If your doctor suspects your kidneys are damaged, he or she may order an ultrasound or biopsy to find out the extent of the damage. A kidney biopsy is also useful to assess the extent and type of lupus nephritis. In a kidney biopsy, a needle is used to extract tiny samples of tissue, which are then examined under a microscope. A biopsy can provide information to confirm kidney disease, determine whether inflammation or scarring has occurred, and identify the cause.
Treatment for Lupus Nephritis
The course of treatment depends on the degree of damage to the kidneys. In mild cases, treatment may be the same as it is for lupus patients who do not have kidney disease. In severe cases, your doctor may take a more aggressive approach using corticosteroids and/or other immunosuppressive drugs.
There are two major forms of drug therapy used for lupus nephritis: high doses of corticosteroids (such as prednisone) taken orally or intravenously to control inflammation; and “steroid-sparing” drugs to suppress the activity of the immune system long-term (see Fact Sheet related to lupus medications).
Corticosteroids and steroidsparing drugs combat the hyperactivity of the immune system, to prevent more damage to the kidneys.
The most commonly used steroid-sparing drugs in lupus nephritis include cyclophosphamide (Cytoxan), mycophenolate mofetil (Cellcept) and azathioprine (Imuran). Cyclophosphamide has historically been the standard treatment for the most severe forms of lupus nephritis, and is a very usefeul treatment but has several potential negative side effects (see Fact Sheet related to lupus medications). In fact, all drugs have potential side-effects. Thus, your doctors will aim for optimal control of kidney disease with a variety of medications and dosages that may vary over time, in an effort to limit side effects while maximizing benefits.
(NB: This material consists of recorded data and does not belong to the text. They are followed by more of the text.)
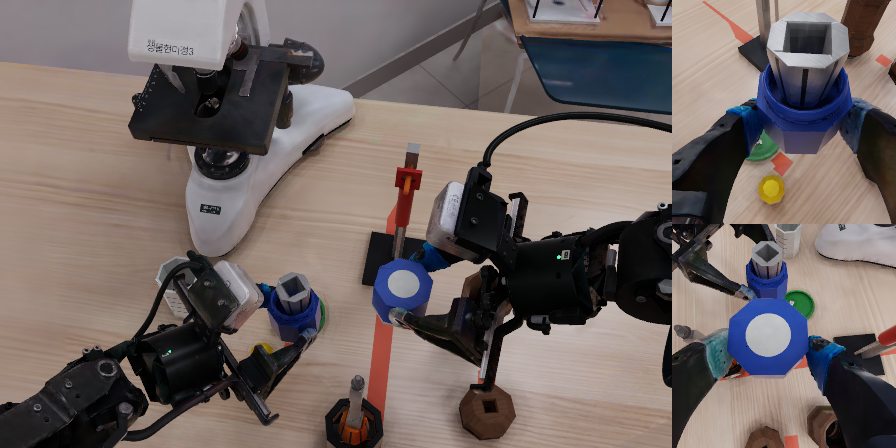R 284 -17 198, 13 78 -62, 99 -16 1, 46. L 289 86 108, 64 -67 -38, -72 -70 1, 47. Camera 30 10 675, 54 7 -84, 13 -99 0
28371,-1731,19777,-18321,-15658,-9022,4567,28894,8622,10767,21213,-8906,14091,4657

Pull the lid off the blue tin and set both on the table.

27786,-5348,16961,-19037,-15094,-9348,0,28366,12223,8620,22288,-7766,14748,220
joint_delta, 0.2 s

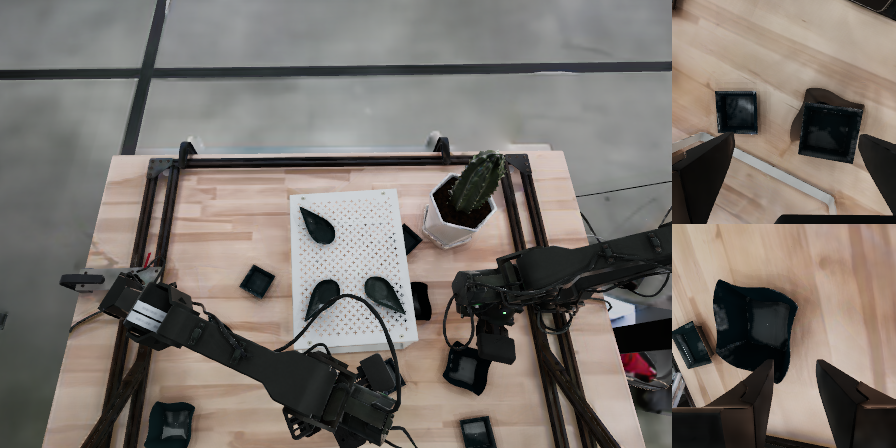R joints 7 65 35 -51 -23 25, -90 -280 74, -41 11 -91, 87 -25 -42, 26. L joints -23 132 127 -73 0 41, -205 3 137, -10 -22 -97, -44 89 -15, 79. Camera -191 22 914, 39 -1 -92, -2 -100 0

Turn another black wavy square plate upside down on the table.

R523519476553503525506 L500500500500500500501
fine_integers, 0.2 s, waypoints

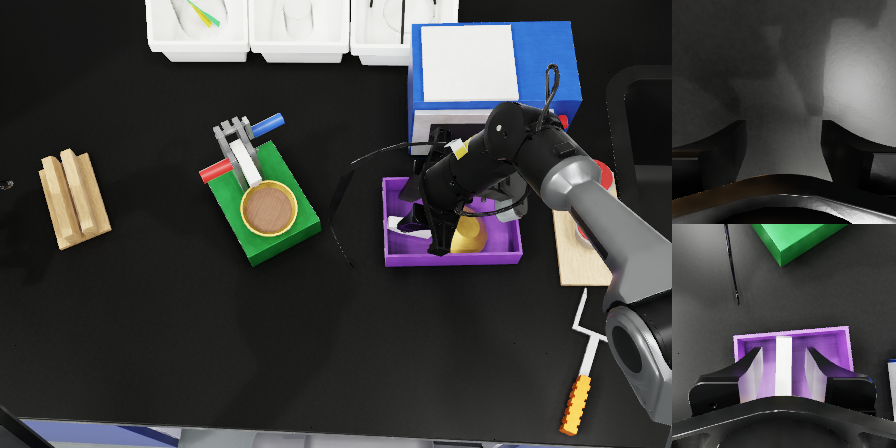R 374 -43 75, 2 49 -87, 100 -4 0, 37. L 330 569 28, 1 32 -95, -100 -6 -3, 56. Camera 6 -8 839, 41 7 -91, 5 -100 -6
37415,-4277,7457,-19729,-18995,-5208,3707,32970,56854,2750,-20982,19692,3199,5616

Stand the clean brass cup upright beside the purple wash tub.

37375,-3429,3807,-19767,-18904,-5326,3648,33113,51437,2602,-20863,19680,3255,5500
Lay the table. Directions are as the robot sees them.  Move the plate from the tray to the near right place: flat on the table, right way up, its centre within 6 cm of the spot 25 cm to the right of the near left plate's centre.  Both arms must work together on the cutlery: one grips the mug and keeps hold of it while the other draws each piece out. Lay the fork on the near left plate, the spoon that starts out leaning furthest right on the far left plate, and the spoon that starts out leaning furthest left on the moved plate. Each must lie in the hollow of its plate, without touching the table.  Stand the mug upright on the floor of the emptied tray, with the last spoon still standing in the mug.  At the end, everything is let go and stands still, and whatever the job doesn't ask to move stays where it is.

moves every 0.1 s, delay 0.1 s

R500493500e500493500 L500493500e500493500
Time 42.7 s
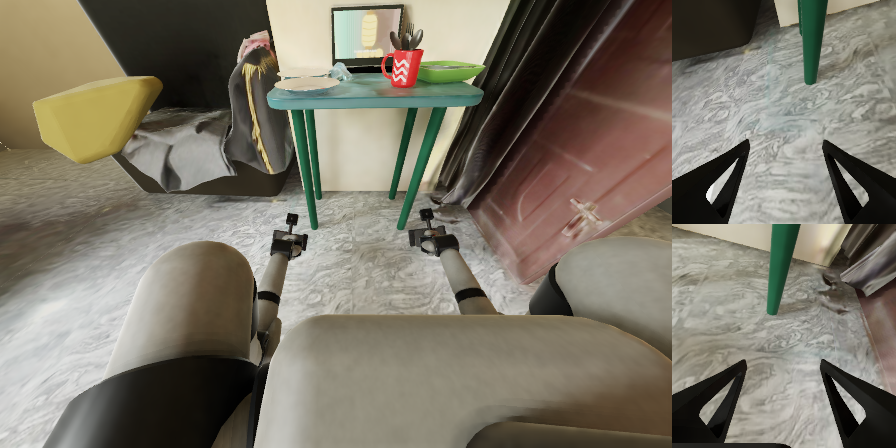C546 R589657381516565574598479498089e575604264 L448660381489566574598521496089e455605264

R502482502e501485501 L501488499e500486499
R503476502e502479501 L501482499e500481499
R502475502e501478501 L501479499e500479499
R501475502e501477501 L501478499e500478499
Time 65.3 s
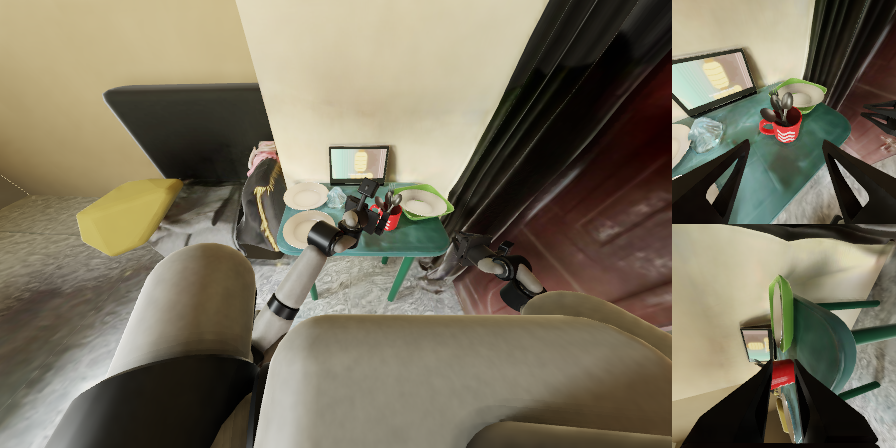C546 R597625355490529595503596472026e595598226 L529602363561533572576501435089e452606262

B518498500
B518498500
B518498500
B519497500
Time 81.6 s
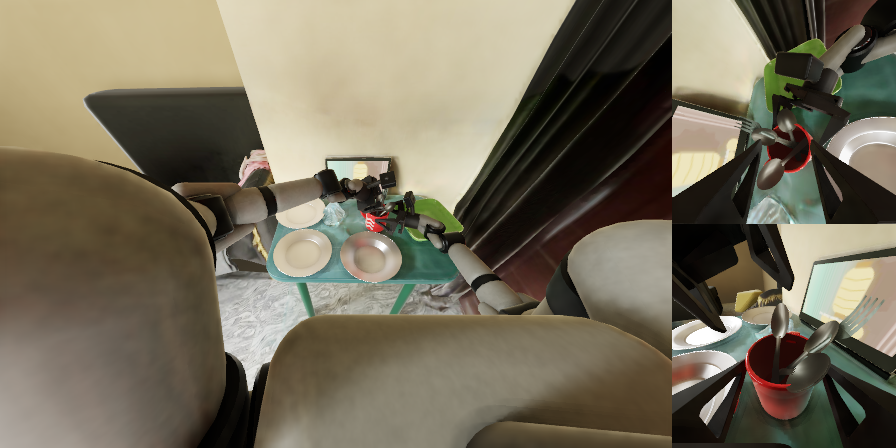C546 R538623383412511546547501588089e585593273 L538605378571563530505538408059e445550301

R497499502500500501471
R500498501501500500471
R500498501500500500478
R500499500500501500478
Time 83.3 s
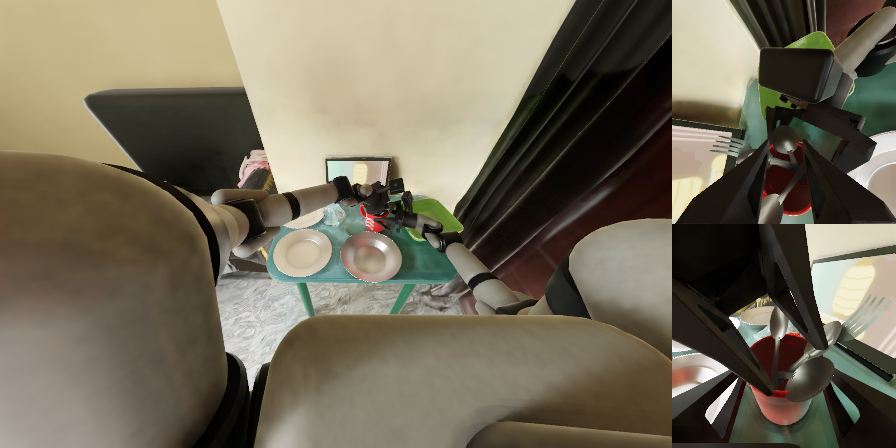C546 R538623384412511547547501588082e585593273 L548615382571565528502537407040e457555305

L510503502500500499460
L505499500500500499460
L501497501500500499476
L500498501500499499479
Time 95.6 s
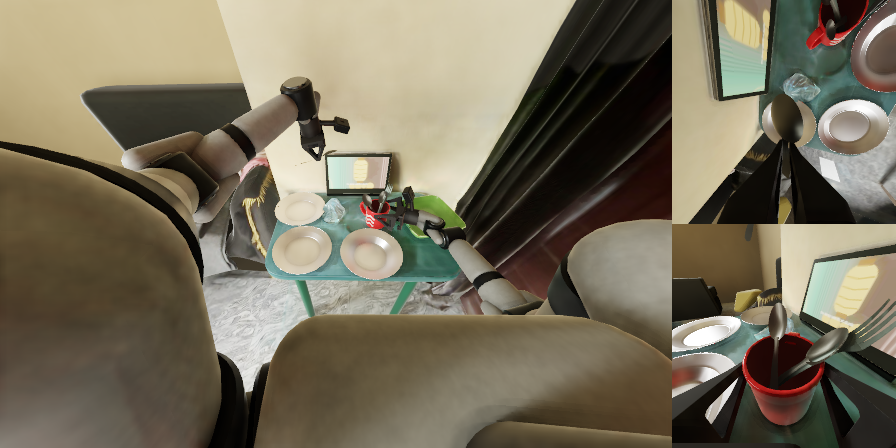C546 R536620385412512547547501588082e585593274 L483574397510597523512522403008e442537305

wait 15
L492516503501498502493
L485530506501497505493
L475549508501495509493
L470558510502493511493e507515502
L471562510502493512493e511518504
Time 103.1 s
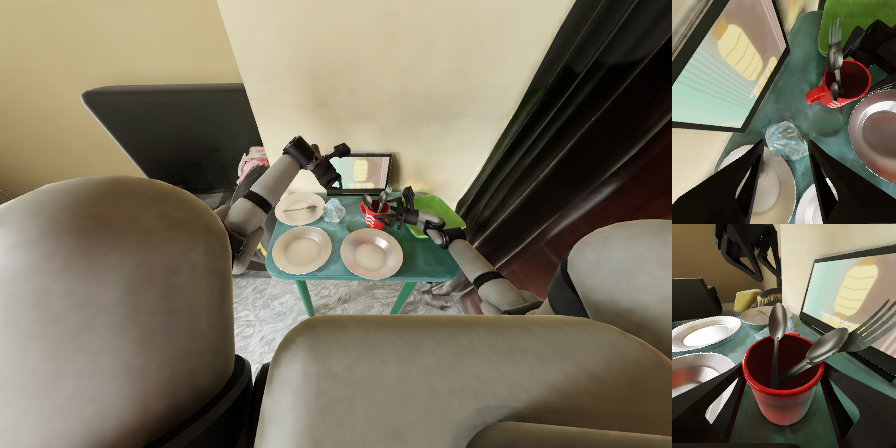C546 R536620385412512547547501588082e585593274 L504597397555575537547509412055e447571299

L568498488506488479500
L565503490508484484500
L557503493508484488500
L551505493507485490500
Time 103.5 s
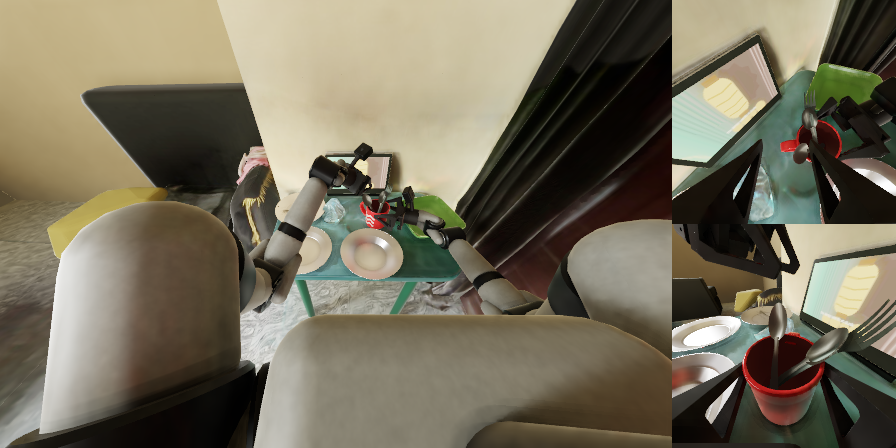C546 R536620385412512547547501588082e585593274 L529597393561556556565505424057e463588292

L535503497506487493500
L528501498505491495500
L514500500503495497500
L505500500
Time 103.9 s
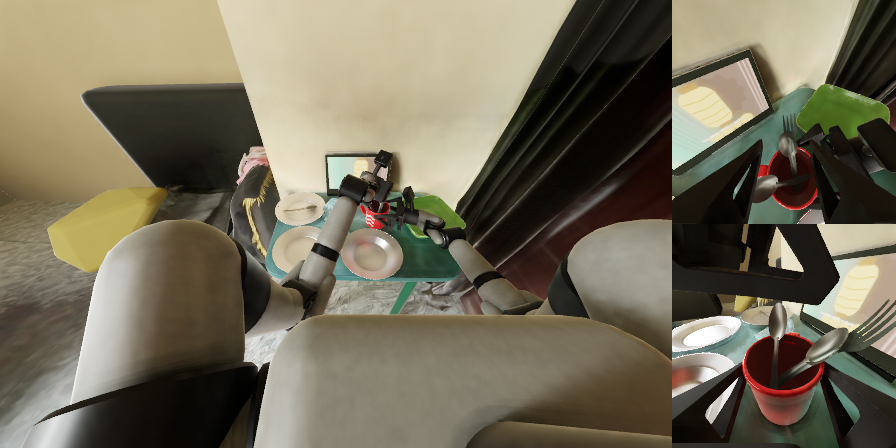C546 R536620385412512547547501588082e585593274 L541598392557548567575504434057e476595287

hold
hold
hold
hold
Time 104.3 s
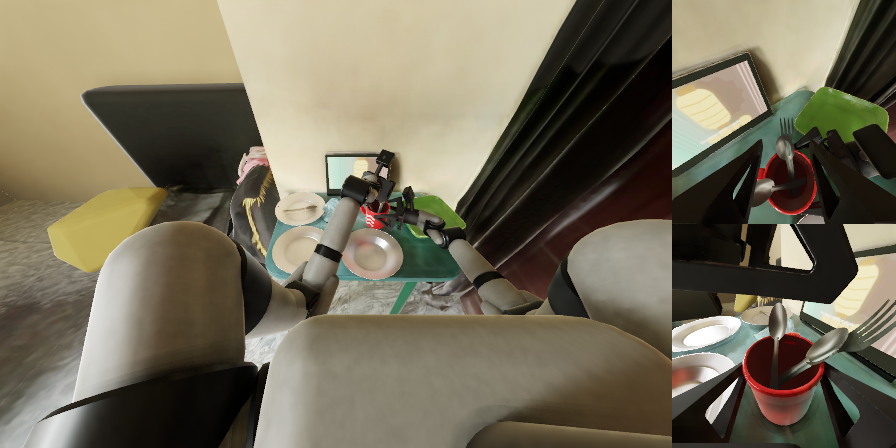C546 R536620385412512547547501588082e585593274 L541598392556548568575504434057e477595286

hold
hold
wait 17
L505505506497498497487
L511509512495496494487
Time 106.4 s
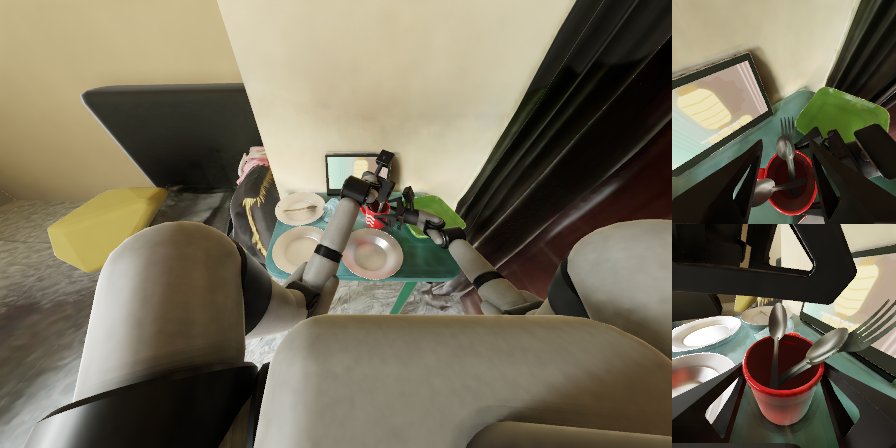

If the blood pressure is high, medication to treat this (anti-hypertensives) may also be prescribed. Two very important types of medications for people with active kidney disease are “angiotensin converting enzyme (ACE) inhibitors” (for example Monopril, Lisinopril, etc.) and “angiotensin receptor blockers” (ARBs), such as Cozaar™. Diuretic agents may be used to relieve swelling due to excess fluid in the body, and your doctor may recommend dietary changes including reduced salt intake, and possibly restricted intake of water and potassium (found in many foods, especially certain fruits and vegetables).
If the damage is severe and the kidneys fail, dialysis or a kidney transplant may be necessary. Over the past few decades, we have learned a lot about lupus nephritis and treatment has improved. It is hoped that with additional research, fewer and fewer lupus patients will suffer kidney damage.